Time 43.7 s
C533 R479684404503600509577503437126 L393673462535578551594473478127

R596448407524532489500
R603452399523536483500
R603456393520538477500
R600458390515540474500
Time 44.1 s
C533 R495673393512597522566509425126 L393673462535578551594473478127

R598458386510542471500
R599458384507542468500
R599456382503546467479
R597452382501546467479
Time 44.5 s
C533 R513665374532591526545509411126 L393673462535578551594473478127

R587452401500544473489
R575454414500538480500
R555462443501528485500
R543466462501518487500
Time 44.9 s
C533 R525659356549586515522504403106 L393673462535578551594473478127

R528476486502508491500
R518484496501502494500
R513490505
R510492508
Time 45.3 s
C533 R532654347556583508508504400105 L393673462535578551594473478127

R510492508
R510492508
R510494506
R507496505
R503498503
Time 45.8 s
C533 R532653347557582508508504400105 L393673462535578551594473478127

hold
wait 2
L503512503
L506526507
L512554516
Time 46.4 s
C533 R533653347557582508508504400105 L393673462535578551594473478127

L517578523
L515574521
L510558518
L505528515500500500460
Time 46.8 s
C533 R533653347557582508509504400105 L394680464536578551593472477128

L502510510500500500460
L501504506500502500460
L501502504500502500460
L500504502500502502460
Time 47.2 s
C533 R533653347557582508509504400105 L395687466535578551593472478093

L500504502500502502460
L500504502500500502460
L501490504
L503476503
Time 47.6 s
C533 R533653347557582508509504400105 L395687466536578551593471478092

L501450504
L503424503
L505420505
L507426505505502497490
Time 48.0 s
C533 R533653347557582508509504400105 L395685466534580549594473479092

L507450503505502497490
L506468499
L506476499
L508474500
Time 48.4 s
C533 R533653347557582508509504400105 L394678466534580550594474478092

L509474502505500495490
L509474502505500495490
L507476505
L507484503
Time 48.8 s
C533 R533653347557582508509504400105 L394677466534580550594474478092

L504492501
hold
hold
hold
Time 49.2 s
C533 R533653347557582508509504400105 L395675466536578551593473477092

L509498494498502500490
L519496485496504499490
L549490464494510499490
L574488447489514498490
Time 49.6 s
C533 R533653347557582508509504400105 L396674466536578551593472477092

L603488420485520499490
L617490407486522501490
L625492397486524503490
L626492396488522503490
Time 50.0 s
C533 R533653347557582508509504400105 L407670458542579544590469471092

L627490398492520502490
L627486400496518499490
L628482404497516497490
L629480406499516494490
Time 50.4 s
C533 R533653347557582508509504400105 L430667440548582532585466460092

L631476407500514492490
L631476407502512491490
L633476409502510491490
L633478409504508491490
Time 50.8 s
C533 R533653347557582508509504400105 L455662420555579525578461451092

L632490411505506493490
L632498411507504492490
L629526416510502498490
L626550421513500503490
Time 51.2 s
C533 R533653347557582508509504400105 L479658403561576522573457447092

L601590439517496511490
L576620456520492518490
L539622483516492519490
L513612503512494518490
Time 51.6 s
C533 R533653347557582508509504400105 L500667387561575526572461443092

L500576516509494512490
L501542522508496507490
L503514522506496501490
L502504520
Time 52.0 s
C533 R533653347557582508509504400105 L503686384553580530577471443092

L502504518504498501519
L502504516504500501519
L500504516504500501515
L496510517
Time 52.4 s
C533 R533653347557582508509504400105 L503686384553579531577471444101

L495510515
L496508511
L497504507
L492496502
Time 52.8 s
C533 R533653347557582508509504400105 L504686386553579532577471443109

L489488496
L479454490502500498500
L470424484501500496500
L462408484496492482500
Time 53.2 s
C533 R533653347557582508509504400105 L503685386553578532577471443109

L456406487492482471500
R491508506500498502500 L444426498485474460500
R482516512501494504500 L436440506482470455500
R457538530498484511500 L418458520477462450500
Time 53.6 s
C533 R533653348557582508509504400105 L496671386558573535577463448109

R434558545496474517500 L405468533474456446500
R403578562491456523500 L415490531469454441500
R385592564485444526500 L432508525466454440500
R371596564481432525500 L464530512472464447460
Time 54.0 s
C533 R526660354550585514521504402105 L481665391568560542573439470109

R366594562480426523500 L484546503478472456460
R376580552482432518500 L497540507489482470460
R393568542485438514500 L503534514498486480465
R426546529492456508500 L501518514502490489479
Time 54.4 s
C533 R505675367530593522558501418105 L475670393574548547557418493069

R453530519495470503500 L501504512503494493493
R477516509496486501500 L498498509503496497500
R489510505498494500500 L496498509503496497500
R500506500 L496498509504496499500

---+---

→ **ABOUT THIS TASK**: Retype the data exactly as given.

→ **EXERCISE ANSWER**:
Time 43.7 s
C533 R479684404503600509577503437126 L393673462535578551594473478127

R596448407524532489500
R603452399523536483500
R603456393520538477500
R600458390515540474500
Time 44.1 s
C533 R495673393512597522566509425126 L393673462535578551594473478127

R598458386510542471500
R599458384507542468500
R599456382503546467479
R597452382501546467479
Time 44.5 s
C533 R513665374532591526545509411126 L393673462535578551594473478127

R587452401500544473489
R575454414500538480500
R555462443501528485500
R543466462501518487500
Time 44.9 s
C533 R525659356549586515522504403106 L393673462535578551594473478127

R528476486502508491500
R518484496501502494500
R513490505
R510492508
Time 45.3 s
C533 R532654347556583508508504400105 L393673462535578551594473478127

R510492508
R510492508
R510494506
R507496505
R503498503
Time 45.8 s
C533 R532653347557582508508504400105 L393673462535578551594473478127

hold
wait 2
L503512503
L506526507
L512554516
Time 46.4 s
C533 R533653347557582508508504400105 L393673462535578551594473478127

L517578523
L515574521
L510558518
L505528515500500500460
Time 46.8 s
C533 R533653347557582508509504400105 L394680464536578551593472477128

L502510510500500500460
L501504506500502500460
L501502504500502500460
L500504502500502502460
Time 47.2 s
C533 R533653347557582508509504400105 L395687466535578551593472478093

L500504502500502502460
L500504502500500502460
L501490504
L503476503
Time 47.6 s
C533 R533653347557582508509504400105 L395687466536578551593471478092

L501450504
L503424503
L505420505
L507426505505502497490
Time 48.0 s
C533 R533653347557582508509504400105 L395685466534580549594473479092

L507450503505502497490
L506468499
L506476499
L508474500
Time 48.4 s
C533 R533653347557582508509504400105 L394678466534580550594474478092

L509474502505500495490
L509474502505500495490
L507476505
L507484503
Time 48.8 s
C533 R533653347557582508509504400105 L394677466534580550594474478092

L504492501
hold
hold
hold
Time 49.2 s
C533 R533653347557582508509504400105 L395675466536578551593473477092

L509498494498502500490
L519496485496504499490
L549490464494510499490
L574488447489514498490
Time 49.6 s
C533 R533653347557582508509504400105 L396674466536578551593472477092

L603488420485520499490
L617490407486522501490
L625492397486524503490
L626492396488522503490
Time 50.0 s
C533 R533653347557582508509504400105 L407670458542579544590469471092

L627490398492520502490
L627486400496518499490
L628482404497516497490
L629480406499516494490
Time 50.4 s
C533 R533653347557582508509504400105 L430667440548582532585466460092

L631476407500514492490
L631476407502512491490
L633476409502510491490
L633478409504508491490
Time 50.8 s
C533 R533653347557582508509504400105 L455662420555579525578461451092

L632490411505506493490
L632498411507504492490
L629526416510502498490
L626550421513500503490
Time 51.2 s
C533 R533653347557582508509504400105 L479658403561576522573457447092

L601590439517496511490
L576620456520492518490
L539622483516492519490
L513612503512494518490
Time 51.6 s
C533 R533653347557582508509504400105 L500667387561575526572461443092

L500576516509494512490
L501542522508496507490
L503514522506496501490
L502504520
Time 52.0 s
C533 R533653347557582508509504400105 L503686384553580530577471443092

L502504518504498501519
L502504516504500501519
L500504516504500501515
L496510517
Time 52.4 s
C533 R533653347557582508509504400105 L503686384553579531577471444101

L495510515
L496508511
L497504507
L492496502
Time 52.8 s
C533 R533653347557582508509504400105 L504686386553579532577471443109

L489488496
L479454490502500498500
L470424484501500496500
L462408484496492482500
Time 53.2 s
C533 R533653347557582508509504400105 L503685386553578532577471443109

L456406487492482471500
R491508506500498502500 L444426498485474460500
R482516512501494504500 L436440506482470455500
R457538530498484511500 L418458520477462450500
Time 53.6 s
C533 R533653348557582508509504400105 L496671386558573535577463448109

R434558545496474517500 L405468533474456446500
R403578562491456523500 L415490531469454441500
R385592564485444526500 L432508525466454440500
R371596564481432525500 L464530512472464447460
Time 54.0 s
C533 R526660354550585514521504402105 L481665391568560542573439470109

R366594562480426523500 L484546503478472456460
R376580552482432518500 L497540507489482470460
R393568542485438514500 L503534514498486480465
R426546529492456508500 L501518514502490489479
Time 54.4 s
C533 R505675367530593522558501418105 L475670393574548547557418493069

R453530519495470503500 L501504512503494493493
R477516509496486501500 L498498509503496497500
R489510505498494500500 L496498509503496497500
R500506500 L496498509504496499500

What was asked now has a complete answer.